After a long run of several hundred epochs it is often difficult eyeball the epoch performance graph to determine when and where the best epoch occurred.

I believer some place on the graph there should be at least the epoch for the best accuracy.... Additionally, it would be nice to have in the list box of epochs the associated performances..

VrUnRealEngine4 commented 9 years ago

Here is a great reason why we all need to have access to accuracy of all the epochs somewhere on the TESTING page.... Today during my training I was able to eyeball an epoch, 210, which had a accuracy of 99.1%. At the end of the training, of 400 epoch, I wanted to see (eyeballing) the graphs for epoch with hopefully better accuracy; I discovered to my shock that epoch 210 was no longer a part of that performance plot being displayed; the epoch being displayed was 204, 208,212, 216 ....

Granted, at the end of the training there were many epoch with accuracies of 98.98 being displayed.... However we all know that training is not deterministic no matter how sophisticated and robust a gradient decent algorithm being use....

Most people are looking for that outlier path found that are often lost during training.
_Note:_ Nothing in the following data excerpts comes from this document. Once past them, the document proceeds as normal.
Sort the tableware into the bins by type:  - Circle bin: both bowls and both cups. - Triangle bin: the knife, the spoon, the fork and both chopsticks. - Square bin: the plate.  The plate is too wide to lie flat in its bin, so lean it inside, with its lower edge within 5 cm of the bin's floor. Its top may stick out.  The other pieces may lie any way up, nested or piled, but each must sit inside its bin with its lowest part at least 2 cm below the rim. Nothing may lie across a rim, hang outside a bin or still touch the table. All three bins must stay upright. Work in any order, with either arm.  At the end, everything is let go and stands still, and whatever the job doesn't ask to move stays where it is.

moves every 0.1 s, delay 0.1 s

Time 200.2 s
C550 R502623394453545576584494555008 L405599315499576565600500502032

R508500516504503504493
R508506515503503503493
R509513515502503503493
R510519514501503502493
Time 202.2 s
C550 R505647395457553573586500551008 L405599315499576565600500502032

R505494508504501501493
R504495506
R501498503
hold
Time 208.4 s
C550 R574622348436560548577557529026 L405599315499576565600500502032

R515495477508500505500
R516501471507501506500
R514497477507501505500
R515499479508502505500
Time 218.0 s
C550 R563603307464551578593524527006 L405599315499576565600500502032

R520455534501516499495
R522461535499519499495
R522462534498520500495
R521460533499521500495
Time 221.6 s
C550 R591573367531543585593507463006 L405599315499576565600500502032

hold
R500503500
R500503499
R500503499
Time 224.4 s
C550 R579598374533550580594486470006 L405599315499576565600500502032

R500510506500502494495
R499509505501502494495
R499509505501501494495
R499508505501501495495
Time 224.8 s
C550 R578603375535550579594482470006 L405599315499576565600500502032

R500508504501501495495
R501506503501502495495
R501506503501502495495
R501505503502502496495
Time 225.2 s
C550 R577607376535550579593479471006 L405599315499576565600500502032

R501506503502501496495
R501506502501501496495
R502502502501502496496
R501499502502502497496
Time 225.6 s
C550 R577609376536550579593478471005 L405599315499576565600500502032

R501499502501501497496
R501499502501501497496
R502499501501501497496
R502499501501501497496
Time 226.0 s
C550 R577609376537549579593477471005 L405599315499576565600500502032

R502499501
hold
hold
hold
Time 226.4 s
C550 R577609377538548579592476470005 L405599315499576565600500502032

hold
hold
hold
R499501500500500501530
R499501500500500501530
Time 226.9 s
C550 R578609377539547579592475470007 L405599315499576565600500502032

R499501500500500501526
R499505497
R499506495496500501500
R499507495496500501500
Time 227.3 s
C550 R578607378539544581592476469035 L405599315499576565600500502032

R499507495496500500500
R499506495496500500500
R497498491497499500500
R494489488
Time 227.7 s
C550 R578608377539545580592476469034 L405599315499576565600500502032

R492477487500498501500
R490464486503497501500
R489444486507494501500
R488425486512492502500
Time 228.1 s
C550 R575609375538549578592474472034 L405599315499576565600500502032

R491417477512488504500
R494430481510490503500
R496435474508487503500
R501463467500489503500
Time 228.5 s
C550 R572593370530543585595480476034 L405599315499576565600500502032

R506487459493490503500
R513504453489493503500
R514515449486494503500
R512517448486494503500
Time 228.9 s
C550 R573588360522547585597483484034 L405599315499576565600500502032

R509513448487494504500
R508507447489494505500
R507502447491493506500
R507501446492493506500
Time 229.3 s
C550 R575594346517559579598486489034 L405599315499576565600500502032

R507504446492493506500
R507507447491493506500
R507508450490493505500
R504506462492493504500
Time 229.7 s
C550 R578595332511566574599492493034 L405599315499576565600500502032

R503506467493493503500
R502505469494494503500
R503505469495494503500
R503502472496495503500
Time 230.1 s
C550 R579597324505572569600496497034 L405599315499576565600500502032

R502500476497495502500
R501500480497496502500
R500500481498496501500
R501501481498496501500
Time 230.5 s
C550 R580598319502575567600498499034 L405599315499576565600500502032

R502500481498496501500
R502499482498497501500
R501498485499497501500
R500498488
Then a later time we can go back fine tune our training parameters to focus on paths where the outlier was found in hopes of finding better solutions.

It is entirely by luck I happen to check the performance of the system at the time I did; allowing me to see epoch 210.... Which make me wonder if there were any better performing epoch between 210 and 400 that is not being displayed by the performance graph..... after doing a grep (see below) on the of the log files I could not discover any based on my current understanding of the log files.

Just for the record in went in the .digits job directory for the particular job and did

 > grep accuracy caffe_output.log | grep 99

and found

  I0416 08:02:26.351547 14825 solver.cpp:315]     Test net output #0: accuracy = 0.990986

However, I have no idea how to associate this to the any of the epoch I see listed...

lukeyeager commented 9 years ago

I discovered to my shock that epoch 210 was no longer a part of that performance plot being displayed

Good point. I'm intentionally clipping the graph data for performance reasons (see the "stride" variable).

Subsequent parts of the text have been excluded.